When President Donald Trump returned to office in January 2025, one of his first moves was to oust Gary Gensler, the SEC Chair known for his stringent crackdown on cryptocurrency fraud. Gensler, appointed under Biden, had enforced regulations aggressively, targeting unregistered securities and scams through lawsuits and oversight. Trump's campaign pledge to "fire Gensler on day one" was fulfilled on Inauguration Day, January 20, 2025, when Gensler resigned amid pressure. This shift marked a pivot toward deregulation, with Trump nominating Paul Atkins—a pro-industry figure—as the new SEC Chair, emphasizing innovation over enforcement.
The result? A dramatic loosening of regulatory reins that critics say flung open the doors for scammers. In the year following Gensler's departure, faultcoins—low-utility or hype-driven altcoins—experienced an unprecedented wave of rug pulls, where developers hyped projects, attracted investments, and abruptly abandoned them, draining liquidity and leaving tokens worthless. Enforcement actions dropped sharply: The SEC pursued just 13 crypto cases in 2025, down 60% from 33 the prior year. This lax environment allowed faultcoins to proliferate unchecked, with many launching amid the post-inauguration hype only to rug within months. Like $FLOW
By mid-2025, reports documented a spike in rug pulls, with losses soaring to $17 billion for the year—up from $12 billion in 2024. Faultcoins like meme tokens and speculative projects, which promised quick gains, became emblematic of the era. Investors flocked to them during Bitcoin's surge to $126,000 in October 2025, but as oversight waned, developers exploited the freedom. Within a year, countless faultcoins turned into "dead coins," their values plummeting 99% or more, with no recovery in sight. Illicit flows ballooned to $154 billion, often tied to these rug schemes used by bad actors to evade sanctions or launder funds.
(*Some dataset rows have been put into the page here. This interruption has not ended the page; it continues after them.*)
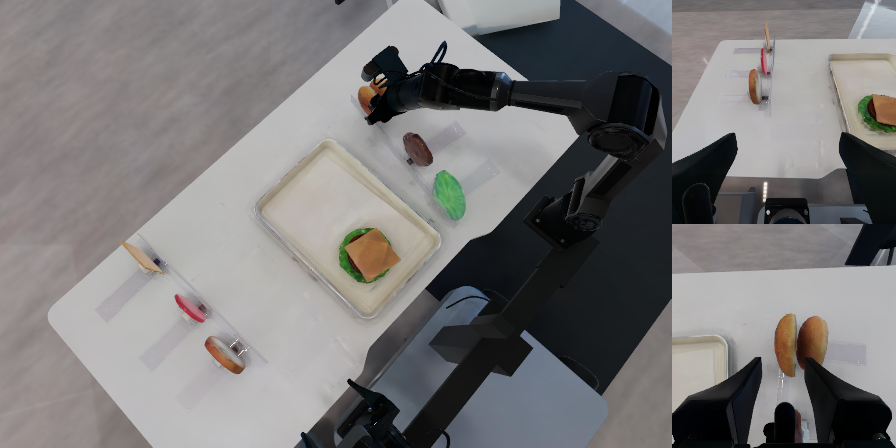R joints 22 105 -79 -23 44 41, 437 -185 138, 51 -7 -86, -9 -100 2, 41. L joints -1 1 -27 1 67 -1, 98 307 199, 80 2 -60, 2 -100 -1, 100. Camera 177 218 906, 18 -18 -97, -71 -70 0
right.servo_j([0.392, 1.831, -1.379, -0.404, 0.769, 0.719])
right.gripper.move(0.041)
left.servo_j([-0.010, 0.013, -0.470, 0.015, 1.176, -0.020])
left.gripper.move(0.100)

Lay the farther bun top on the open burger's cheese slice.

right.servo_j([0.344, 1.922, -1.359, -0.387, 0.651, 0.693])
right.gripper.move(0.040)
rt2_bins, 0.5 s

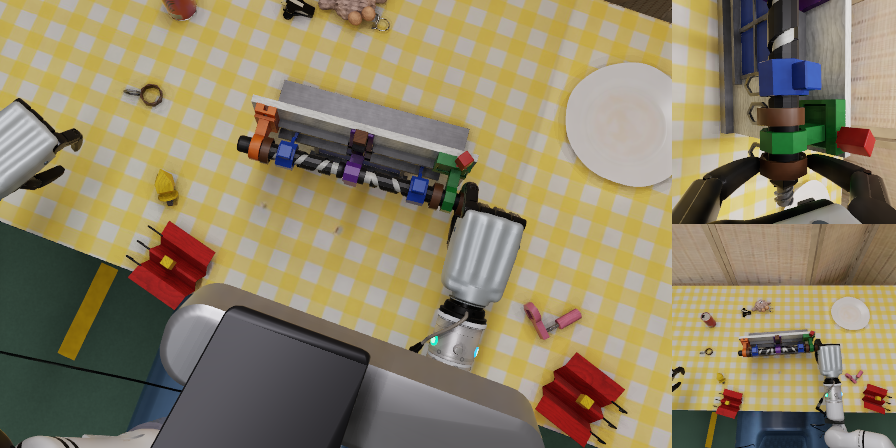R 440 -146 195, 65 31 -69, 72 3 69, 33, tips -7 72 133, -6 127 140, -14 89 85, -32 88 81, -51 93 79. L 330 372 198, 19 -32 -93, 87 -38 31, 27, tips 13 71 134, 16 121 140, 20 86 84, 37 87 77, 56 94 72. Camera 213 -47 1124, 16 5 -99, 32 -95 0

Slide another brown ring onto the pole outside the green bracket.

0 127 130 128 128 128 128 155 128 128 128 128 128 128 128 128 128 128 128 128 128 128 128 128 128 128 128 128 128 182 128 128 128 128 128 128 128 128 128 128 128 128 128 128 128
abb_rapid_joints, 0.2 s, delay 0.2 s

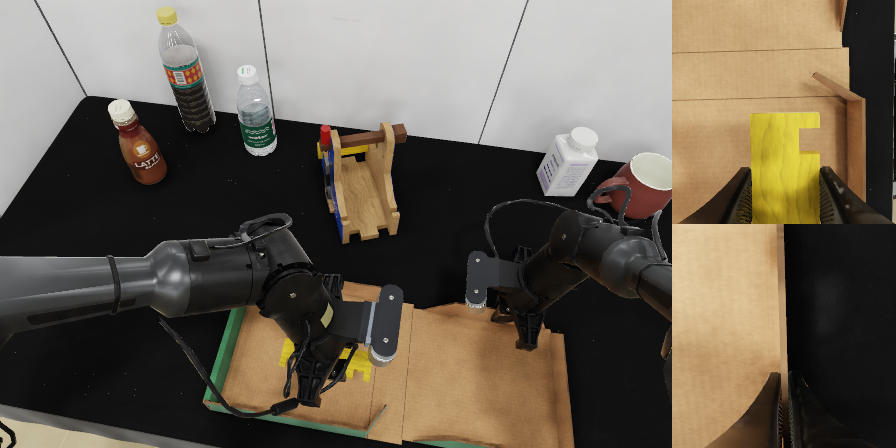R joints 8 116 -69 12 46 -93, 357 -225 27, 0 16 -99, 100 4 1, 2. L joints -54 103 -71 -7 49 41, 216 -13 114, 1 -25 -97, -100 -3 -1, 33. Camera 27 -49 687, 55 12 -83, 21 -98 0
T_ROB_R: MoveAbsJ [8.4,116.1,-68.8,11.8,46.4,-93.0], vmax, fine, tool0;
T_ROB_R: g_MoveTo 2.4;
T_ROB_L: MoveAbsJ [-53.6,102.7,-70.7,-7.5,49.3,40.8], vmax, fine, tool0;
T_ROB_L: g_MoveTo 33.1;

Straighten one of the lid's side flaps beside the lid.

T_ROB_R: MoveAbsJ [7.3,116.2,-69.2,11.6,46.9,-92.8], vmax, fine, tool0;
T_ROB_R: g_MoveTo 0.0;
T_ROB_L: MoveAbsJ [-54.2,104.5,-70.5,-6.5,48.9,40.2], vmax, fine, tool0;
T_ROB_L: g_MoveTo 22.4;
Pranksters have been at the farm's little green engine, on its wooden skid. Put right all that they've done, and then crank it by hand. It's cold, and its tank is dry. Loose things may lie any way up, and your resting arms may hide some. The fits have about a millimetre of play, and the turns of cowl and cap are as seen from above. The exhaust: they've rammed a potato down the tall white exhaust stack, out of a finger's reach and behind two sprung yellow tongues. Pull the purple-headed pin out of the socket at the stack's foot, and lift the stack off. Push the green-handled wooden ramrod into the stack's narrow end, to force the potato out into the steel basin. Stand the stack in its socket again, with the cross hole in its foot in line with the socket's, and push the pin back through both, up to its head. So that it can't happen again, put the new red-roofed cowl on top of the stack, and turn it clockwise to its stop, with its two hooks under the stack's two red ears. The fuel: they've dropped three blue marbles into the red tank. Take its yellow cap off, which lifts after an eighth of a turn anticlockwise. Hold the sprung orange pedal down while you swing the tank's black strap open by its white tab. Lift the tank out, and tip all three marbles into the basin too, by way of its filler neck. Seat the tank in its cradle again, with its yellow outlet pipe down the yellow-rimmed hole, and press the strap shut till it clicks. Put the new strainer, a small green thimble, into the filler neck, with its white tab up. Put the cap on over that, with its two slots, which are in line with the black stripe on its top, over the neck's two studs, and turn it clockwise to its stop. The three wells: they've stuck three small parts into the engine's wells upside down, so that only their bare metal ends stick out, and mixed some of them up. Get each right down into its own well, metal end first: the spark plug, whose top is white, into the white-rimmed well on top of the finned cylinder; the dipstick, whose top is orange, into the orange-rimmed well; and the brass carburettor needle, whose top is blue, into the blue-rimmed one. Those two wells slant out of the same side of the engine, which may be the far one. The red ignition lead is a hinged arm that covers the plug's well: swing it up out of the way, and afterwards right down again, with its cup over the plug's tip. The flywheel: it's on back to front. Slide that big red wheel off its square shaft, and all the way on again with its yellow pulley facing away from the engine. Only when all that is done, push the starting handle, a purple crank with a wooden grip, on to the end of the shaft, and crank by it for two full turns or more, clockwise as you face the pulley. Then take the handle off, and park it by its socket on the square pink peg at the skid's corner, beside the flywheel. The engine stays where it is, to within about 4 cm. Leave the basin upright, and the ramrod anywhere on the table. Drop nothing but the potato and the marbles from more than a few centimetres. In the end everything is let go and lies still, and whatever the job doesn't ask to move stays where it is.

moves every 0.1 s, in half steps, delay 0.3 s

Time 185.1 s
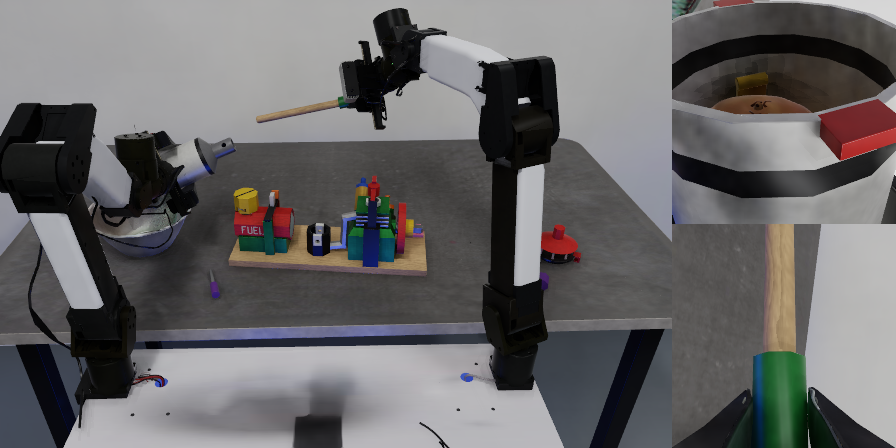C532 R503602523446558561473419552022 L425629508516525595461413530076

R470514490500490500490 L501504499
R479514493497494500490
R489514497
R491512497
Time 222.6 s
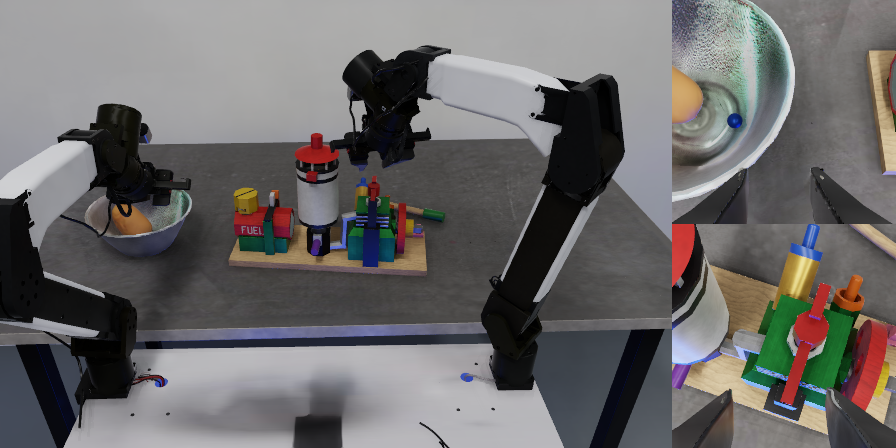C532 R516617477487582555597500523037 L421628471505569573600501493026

Trump's own involvement fueled the fire: His endorsement of certain tokens, including a family-linked meme coin that pumped billions before crashing, exemplified how the administration's pro-crypto stance enabled rugs. A congressional probe later revealed how deregulation allowed "professionalized corruption," letting faultcoins rug at will without fear of reprisal. Oversight groups lamented that "Trump's SEC let crooks run free," turning 2025 into a graveyard for faultcoins. Like $DOGS
As 2026 dawns amid a crypto winter, the legacy is clear: Firing Gensler didn't just boost innovation—it buried thousands of faultcoins in rugs, leaving investors reeling from a year of unchecked demise.